The Company regularly evaluates the adequacy of the accruals for product returns, cooperative marketing
arrangements, customer incentive programs and pricing programs. Future market conditions and product transitions
may require the Company to take action to increase such programs. In addition, when the variables used to estimate
these costs change, or if actual costs differ significantly from the estimates, the Company would be required to
record incremental reductions to revenue or increase operating expenses. If, at any future time, the Company
becomes unable to reasonably estimate these costs, recognition of revenue might be deferred until products are sold
to end-users, which would adversely impact revenue in the period of transition.
The Company’s shipping and handling costs are included in cost of sales in the accompanying Consolidated
Statements of Income for all periods presented.

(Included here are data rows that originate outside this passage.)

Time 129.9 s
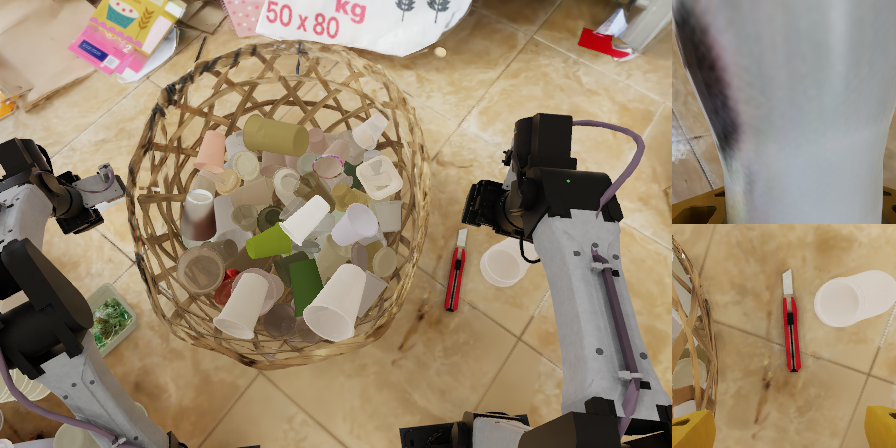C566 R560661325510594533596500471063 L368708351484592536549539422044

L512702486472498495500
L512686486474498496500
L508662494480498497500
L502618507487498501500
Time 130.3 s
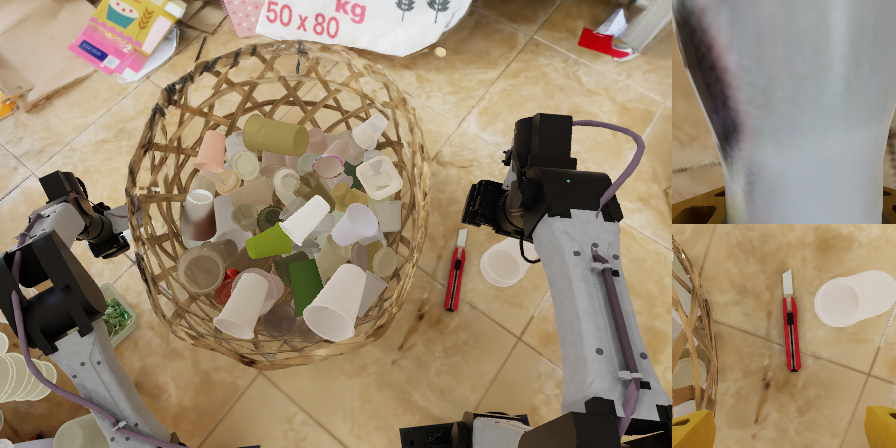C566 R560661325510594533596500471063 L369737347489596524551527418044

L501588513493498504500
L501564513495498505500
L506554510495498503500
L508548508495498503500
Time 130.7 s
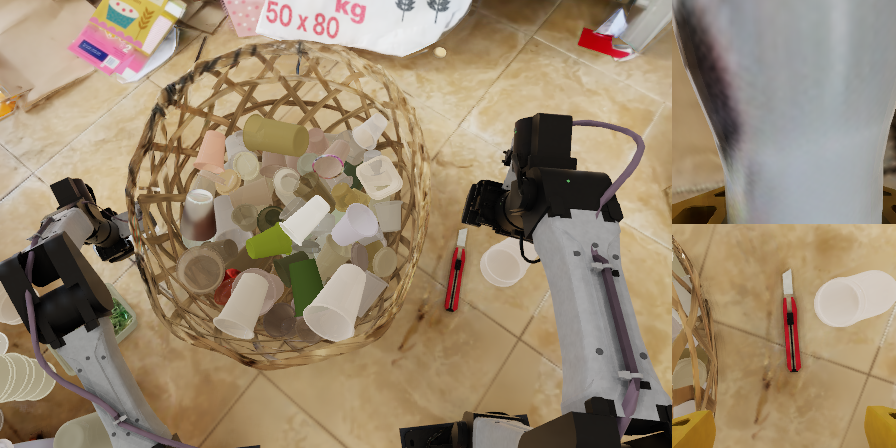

Research and Development Costs
Costs related to research, design and development of products, which consist primarily of personnel, product
design and infrastructure expenses, are charged to research and development expense as they are incurred.
Advertising Costs
Advertising costs are expensed as incurred and amounted to $184.8 million, $118.1 million and $161.5 million
in fiscal years 2011, 2010 and 2009. Advertising costs are recorded as either a marketing and selling expense or a
deduction from revenue. Advertising costs reimbursed by the Company to a customer must have an identifiable
benefit and an estimable fair value in order to be classified as an operating expense. If these criteria are not met, the
cost is classified as a reduction of revenue.
Cash Equivalents
The Company considers all highly liquid instruments purchased with an original maturity of three months or
less to be cash equivalents.
Concentration of Credit Risk
Financial instruments that potentially subject the Company to concentrations of credit risk consist principally
of cash and cash equivalents and accounts receivable. The Company maintains cash and cash equivalents with
various financial institutions to limit exposure with any one financial institution, but is exposed to credit risk in the
event of default by financial institutions to the extent that cash balances with individual financial institutions are
in excess of amounts that are insured.
The Company sells to large OEMs, distributors and key retailers and, as a result, maintains individually
significant receivable balances with such customers. As of March 31, 2011 and 2010, one customer represented 13%
and 14% of total accounts receivable. Typical payment terms require customers to pay for product sales generally
within 30 to 60 days; however terms may vary by customer type, by country and by selling season. Extended
payment terms are sometimes offered to a limited number of customers during the second and third fiscal quarters.
The Company does not modify payment terms on existing receivables.